= Natalia Gippius =

Natalia Aleksandrovna Gippius (Russian: Гиппиус, Наталья Александровна), 1905–1994, was a Soviet painter and graphic artist.

== Biography ==
Natalia Aleksandrovna Gippius was born in 1905 in St. Petersburg in a family with long traditions in the arts. Her aunt was the famous poet Zinaida Gippius, and her other aunt was also a painter, and studied with Ilya Repin.
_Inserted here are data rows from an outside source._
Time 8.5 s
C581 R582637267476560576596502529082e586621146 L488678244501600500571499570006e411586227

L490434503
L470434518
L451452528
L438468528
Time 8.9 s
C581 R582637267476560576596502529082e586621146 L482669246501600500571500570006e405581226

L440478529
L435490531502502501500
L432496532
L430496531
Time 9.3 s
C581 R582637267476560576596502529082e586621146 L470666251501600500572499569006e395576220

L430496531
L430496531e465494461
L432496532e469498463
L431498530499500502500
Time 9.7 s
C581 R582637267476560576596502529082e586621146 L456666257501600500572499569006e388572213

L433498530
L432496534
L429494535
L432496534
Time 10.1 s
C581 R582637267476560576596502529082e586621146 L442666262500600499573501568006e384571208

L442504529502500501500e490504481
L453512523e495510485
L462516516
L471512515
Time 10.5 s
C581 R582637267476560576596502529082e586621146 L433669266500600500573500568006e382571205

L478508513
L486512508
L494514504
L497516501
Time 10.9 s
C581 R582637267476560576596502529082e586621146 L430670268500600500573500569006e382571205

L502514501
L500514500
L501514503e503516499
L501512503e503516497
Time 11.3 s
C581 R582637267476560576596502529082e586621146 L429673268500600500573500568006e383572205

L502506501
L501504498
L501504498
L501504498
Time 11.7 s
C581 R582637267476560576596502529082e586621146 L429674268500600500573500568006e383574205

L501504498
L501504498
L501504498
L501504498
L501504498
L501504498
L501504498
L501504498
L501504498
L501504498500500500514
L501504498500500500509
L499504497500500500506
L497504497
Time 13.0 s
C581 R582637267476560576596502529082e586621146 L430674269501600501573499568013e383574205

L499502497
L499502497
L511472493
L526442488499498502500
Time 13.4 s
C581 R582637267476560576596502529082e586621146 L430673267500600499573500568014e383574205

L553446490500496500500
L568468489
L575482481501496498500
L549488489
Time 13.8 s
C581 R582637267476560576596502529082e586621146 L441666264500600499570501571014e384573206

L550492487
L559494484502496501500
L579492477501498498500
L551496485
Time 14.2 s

After attending a specialized art school in Perm (1924–1928), Natalia Gippius was admitted in the VKhuTeIn-Polygraphic Institute of Moscow in 1928, and studied under D. Moore, A. Deineka, N. Udaltsova, M. Rodionov and K. Istomin. At the VKhuTeIn she met her future husband, Konstantin Lekomtsev, a very talented portrait painter. After graduating in 1935, she did the typical road-show for a Soviet artist in the 1930s. She travelled around in the Soviet Union, depicting the construction of socialism in Mordovia, Kuban, Altai, and Saransk. She painted female tractor brigades, collective farms and army hospitals, often with a distinct inspiration from the 1920s Avant-garde.

In 1937 she becomes a member of the Artists' Union in Moscow.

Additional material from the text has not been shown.